And after the wedding and the honeymoon and the first baby — that strange, disappearing man who called the ambulance, the man she's half-decided never existed — and the next few, well. Donna Temple-Noble is tired. And she's shopping for groceries, because the twins are eating her out of house and home, and Alice back from university and loves anything with carbs, and the toddler is apparently afraid of food that's yellow. So grocery shopping it is.
And she's tired, and the toddler is jabbering on about something, and it's not until a skinny little redhead bumps into her that Donna realizes what she's doing: standing in the middle of the aisle staring at the spinach, blank-faced and still as statues. The redhead is pretty, looks a bit like Alice, and, smiling, apologizes in a broad Scottish accent, and Donna nods as if it's a dream, and the redhead scampers off after a man, and Donna's head hurts and so she turns around and continues her shopping. Picks up a bottle of aspirin, for the headache, and snaps at the toddler and feels awful about it.
And Alice, that night at dinner, tells them two things: one, she's a lesbian, and two, she wants to be an astronaut.
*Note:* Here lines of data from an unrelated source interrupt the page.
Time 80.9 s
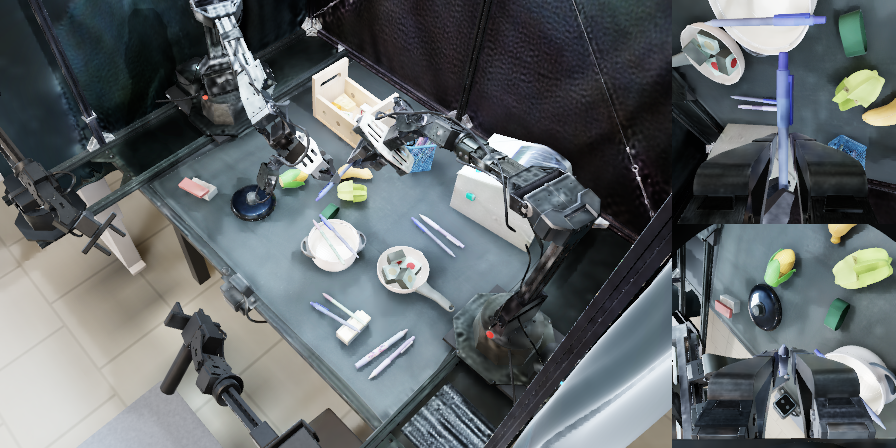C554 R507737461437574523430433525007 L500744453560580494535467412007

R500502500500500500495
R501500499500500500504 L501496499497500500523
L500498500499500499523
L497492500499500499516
And Donna Temple-Noble, her mind ringing with an odd clanging sound and her head still hurting, says something about Mars, and Alice goes off on a long description of life on the new settlement, and how wonderful it will be, and how they'll love Jane, her girlfriend, and how she'll make them proud, she will, she promises. And Donna Temple-Noble, that strange old bell ringing in her head, tells Alice that there's nothing she could do to make them not proud. And that Grandpa would be over the moon if he was still here. And that Jane sounds lovely.
And when Donna Temple-Noble goes to bed that night, head full of noise and light, she dreams about something she's dreamed about before: a phonebox, a blue one, and it's floating in space, and she's there, leaning out and waving, and Grandpa is looking up at her through a telescope and throwing his hat in the air. And like always, there's someone in the box with her but she can't see them, and when she wakes up she's forgotten the whole thing. The only trace of the dream is the joy thrumming through her veins, the way she sees things in a new light, even just for a moment, the way it seems like the universe is full of music and she's a part of the song.
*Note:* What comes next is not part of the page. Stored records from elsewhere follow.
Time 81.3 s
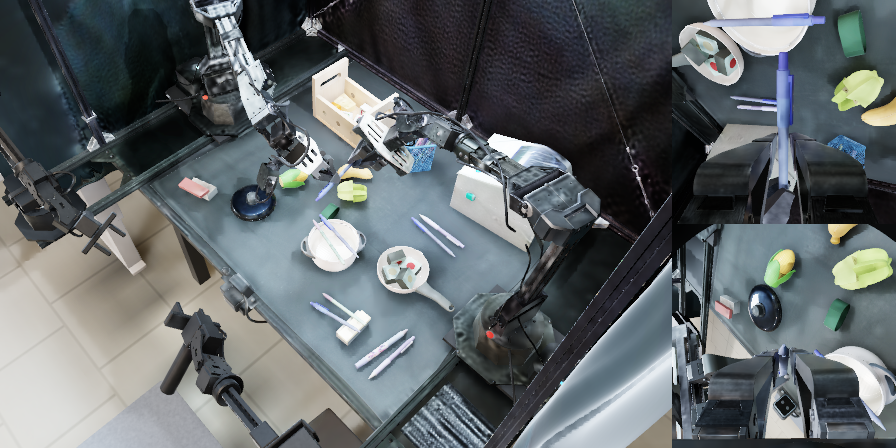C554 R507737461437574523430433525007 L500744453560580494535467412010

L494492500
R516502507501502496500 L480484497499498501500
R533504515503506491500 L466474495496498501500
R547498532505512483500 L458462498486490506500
And life gets in the way, sure, and she argues with the children or Shaun or she has headaches or she loses her keys, but some mornings she wakes up and feels as if she could see all the possibilities, all the what-ifs and the could-bes, and she can almost touch them, for a moment, and it's those fleeting moments of being part of the song that make her join Alice on Mars, that make her kindness — often masked by her clever sharp tongue and her poor opinion of herself — come out, flare like a sunspot, and she feels so connected to everything. Not all the time, and not for very long, but sometimes, and it's enough.